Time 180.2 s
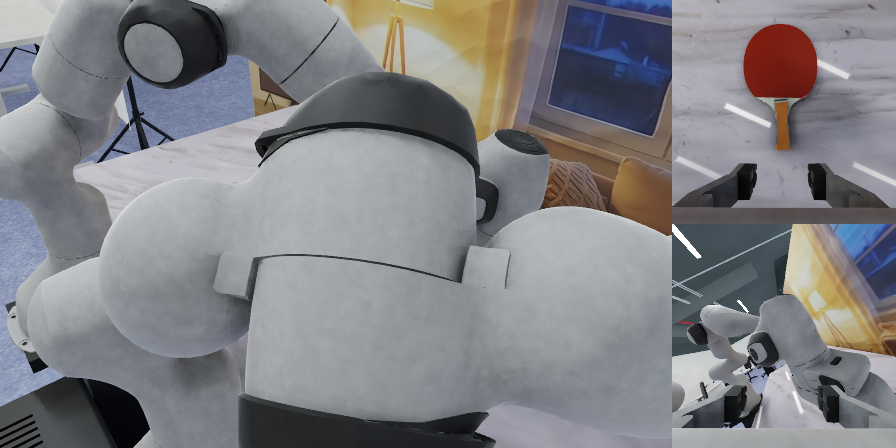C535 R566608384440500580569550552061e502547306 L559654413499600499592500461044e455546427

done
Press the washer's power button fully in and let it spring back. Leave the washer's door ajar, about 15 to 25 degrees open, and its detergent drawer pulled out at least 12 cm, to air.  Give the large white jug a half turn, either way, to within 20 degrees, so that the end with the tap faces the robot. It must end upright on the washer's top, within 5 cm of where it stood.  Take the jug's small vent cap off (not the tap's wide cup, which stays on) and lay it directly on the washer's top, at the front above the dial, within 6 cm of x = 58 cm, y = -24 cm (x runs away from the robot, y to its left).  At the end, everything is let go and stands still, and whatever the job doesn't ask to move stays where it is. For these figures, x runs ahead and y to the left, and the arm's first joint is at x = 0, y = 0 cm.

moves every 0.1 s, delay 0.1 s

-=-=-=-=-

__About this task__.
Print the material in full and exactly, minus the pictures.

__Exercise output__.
Time 180.2 s
C535 R566608384440500580569550552061e502547306 L559654413499600499592500461044e455546427

done
Press the washer's power button fully in and let it spring back. Leave the washer's door ajar, about 15 to 25 degrees open, and its detergent drawer pulled out at least 12 cm, to air.  Give the large white jug a half turn, either way, to within 20 degrees, so that the end with the tap faces the robot. It must end upright on the washer's top, within 5 cm of where it stood.  Take the jug's small vent cap off (not the tap's wide cup, which stays on) and lay it directly on the washer's top, at the front above the dial, within 6 cm of x = 58 cm, y = -24 cm (x runs away from the robot, y to its left).  At the end, everything is let go and stands still, and whatever the job doesn't ask to move stays where it is. For these figures, x runs ahead and y to the left, and the arm's first joint is at x = 0, y = 0 cm.

moves every 0.1 s, delay 0.1 s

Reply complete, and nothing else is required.